The threat of Kwampirs malware persists at a time when many healthcare organizations are struggling with their response to the coronavirus outbreak and dealing with such issues as rapid expansion of telehealth services and the need for many workers to work from home.
Back in 2018, the security firm Symantec reported that large healthcare companies in the U.S., Europe and Asia were getting hit with a Kwampirs backdoor that came from a long-observed group, which the security firm dubbed Orangeworm.
Former healthcare CISO Mark Johnson, who leads the healthcare practice at consulting firm LBMC Information Security, says healthcare organizations that lack a SOC may not even know if they are affected by Kwampirs. “This attack has been classified by the FBI as an APT. For the most part, the purpose of APTs is to gather information and exfiltrate it,” he adds.
The FBI notes that the Kwampirs malware campaign employs a two-phased approach.
“The first phase establishes a broad and persistent presence on the targeted network, to include delivery and execution of secondary malware payload(s). The second phase includes the delivery of additional Kwampirs components or malicious payload(s) to further exploit the infected victim host(s).”
The APT group using Kwampirs has successfully sustained a persistent presence on victim networks for three to 36 months and deployed a targeted secondary module, which performs detailed reconnaissance, according to the FBI.

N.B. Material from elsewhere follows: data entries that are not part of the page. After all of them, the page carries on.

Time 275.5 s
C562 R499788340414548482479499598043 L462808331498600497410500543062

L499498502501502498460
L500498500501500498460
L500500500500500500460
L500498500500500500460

If an attacker chooses to leverage an existing, undiscovered compromise by loading a malicious payload rather than gathering data, “the potential impact here could be devastating in these unprecedented times,” Johnson warns. “Imagine a hospital on the front lines, say in a hot spot, suddenly dealing with a ransomware [or other malware] event. You can only imagine the cost in human and monetary terms.”

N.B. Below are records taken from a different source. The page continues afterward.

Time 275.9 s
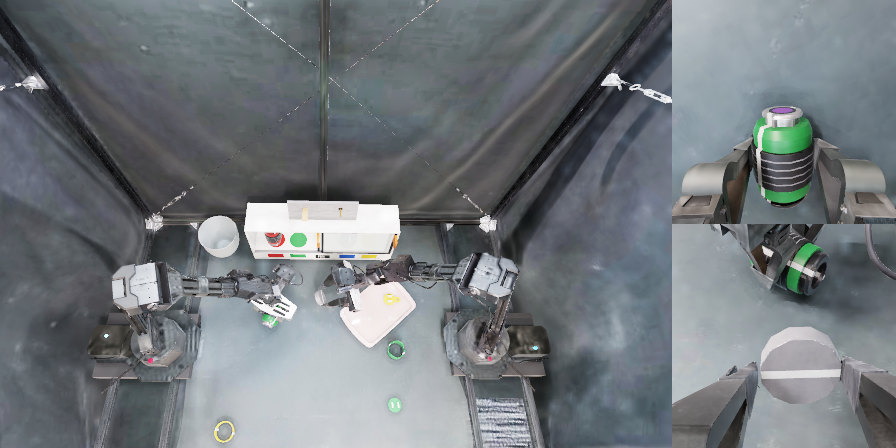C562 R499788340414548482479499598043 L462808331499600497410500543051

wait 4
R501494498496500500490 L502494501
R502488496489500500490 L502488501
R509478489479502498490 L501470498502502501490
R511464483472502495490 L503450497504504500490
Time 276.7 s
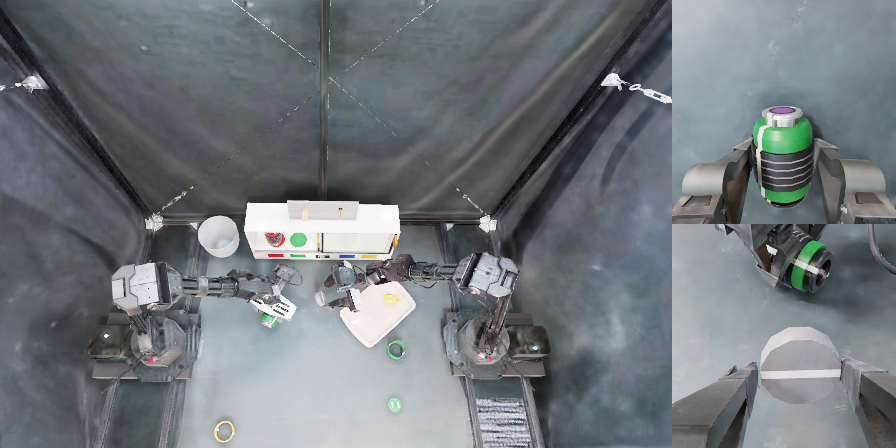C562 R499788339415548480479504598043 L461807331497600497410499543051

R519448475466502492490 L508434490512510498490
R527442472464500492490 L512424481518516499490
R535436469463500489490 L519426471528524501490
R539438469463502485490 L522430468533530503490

Elad Shapira, head of research at security vendor Panorays, notes that the COVID-19 situation provides cybercriminals with new opportunities to profit.

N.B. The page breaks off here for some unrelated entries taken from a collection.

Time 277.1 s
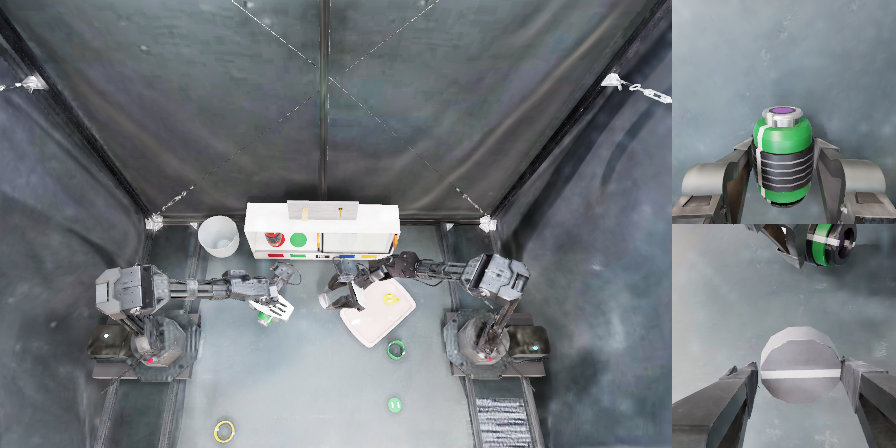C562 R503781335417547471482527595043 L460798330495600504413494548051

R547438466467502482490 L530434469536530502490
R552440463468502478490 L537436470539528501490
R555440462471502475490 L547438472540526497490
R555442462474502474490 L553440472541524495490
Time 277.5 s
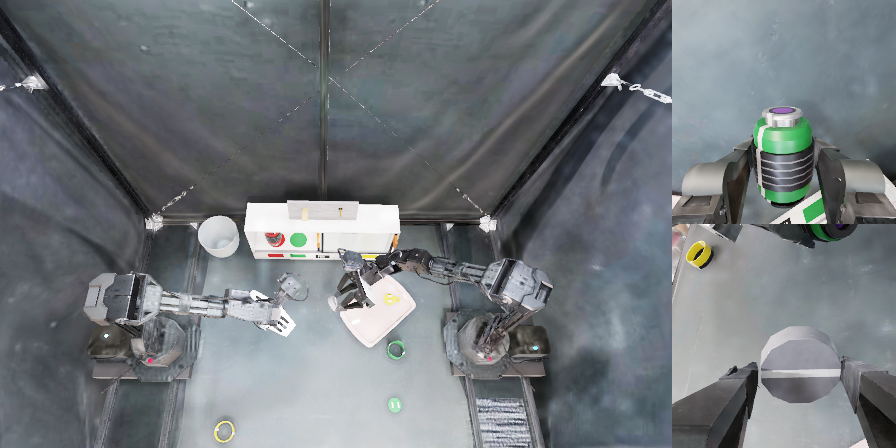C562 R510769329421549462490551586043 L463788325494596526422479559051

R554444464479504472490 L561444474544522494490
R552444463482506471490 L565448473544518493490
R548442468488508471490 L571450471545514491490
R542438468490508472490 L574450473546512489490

“From the attackers’ perspective, targeting healthcare industries and their related companies, hospitals and organizations is an attractive option specifically because there's an increased chance that these organizations will be willing to pay large sums to avoid disruptions,” he says.
Shapira notes that while Kwampirs usually uses a fairly aggressive means to propagate itself once inside a victim's network, it’s possible to prevent this with an advanced endpoint detection response solution. “Since the code of this backdoor is usually reused, it’s important to look for hidden file shares across end points and to also monitor outgoing network traffic,” he says.
”In the past the Kwampirs malware was found on machines which had software installed for the use and control of high-tech imaging devices such as X-ray and MRI machines. However, it’s not practical to win the fight by detecting it on these kinds of end devices,” he says.
”Instead, it’s better to pick the low-hanging fruits from regular end points and network monitoring. This way, companies can focus on decreasing the infections in a small number of stations before it spreads to become a greater problem.”
The FBI alert suggests a number of best practices for entities to bolster their network security and defense.
That includes implementing a least-privileges policy on the Web server; deploying a demilitarized zone between the web-facing systems and corporate network; blocking external access to administration panels; and not using default login credentials.
If an organization detects a Kwampirs RAT infection is detected, the FBI recommends it takes several information-gathering steps to help with investigations, including capturing:
- Network traffic in PCAP format from the infected host(s) for 48 hours;
- Image and memory of infected hosts;
- Web proxy logs, including cache of the Web proxy;
- DNS and firewall logs;
- Identification and description of hosts communicating with the command-and-control server;
- Identification of “patient zero” of the malware infection and attack vectors.